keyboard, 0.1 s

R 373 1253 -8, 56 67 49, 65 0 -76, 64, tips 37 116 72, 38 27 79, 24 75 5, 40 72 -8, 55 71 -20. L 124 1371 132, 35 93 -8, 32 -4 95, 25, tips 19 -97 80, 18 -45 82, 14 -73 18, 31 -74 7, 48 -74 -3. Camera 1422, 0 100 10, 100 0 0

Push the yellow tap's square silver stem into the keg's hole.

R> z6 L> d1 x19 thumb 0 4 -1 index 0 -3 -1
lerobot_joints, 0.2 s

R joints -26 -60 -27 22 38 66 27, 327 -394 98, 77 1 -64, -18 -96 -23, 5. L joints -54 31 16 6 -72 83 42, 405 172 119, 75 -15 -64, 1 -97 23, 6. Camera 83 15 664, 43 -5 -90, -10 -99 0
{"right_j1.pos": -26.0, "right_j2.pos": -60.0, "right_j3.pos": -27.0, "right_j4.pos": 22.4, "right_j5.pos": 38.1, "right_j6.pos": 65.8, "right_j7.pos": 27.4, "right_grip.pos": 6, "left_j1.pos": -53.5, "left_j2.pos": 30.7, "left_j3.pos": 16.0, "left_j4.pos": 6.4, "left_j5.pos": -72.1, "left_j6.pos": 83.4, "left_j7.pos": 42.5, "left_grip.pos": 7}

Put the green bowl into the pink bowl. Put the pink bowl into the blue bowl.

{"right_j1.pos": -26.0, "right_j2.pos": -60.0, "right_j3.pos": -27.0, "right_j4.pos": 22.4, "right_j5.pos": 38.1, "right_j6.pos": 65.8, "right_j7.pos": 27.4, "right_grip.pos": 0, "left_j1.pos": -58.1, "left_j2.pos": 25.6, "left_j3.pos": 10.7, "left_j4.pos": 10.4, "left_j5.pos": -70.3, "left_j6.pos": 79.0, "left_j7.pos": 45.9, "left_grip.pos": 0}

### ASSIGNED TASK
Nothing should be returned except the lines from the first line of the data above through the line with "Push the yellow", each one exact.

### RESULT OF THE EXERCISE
keyboard, 0.1 s

R 373 1253 -8, 56 67 49, 65 0 -76, 64, tips 37 116 72, 38 27 79, 24 75 5, 40 72 -8, 55 71 -20. L 124 1371 132, 35 93 -8, 32 -4 95, 25, tips 19 -97 80, 18 -45 82, 14 -73 18, 31 -74 7, 48 -74 -3. Camera 1422, 0 100 10, 100 0 0

Push the yellow tap's square silver stem into the keg's hole.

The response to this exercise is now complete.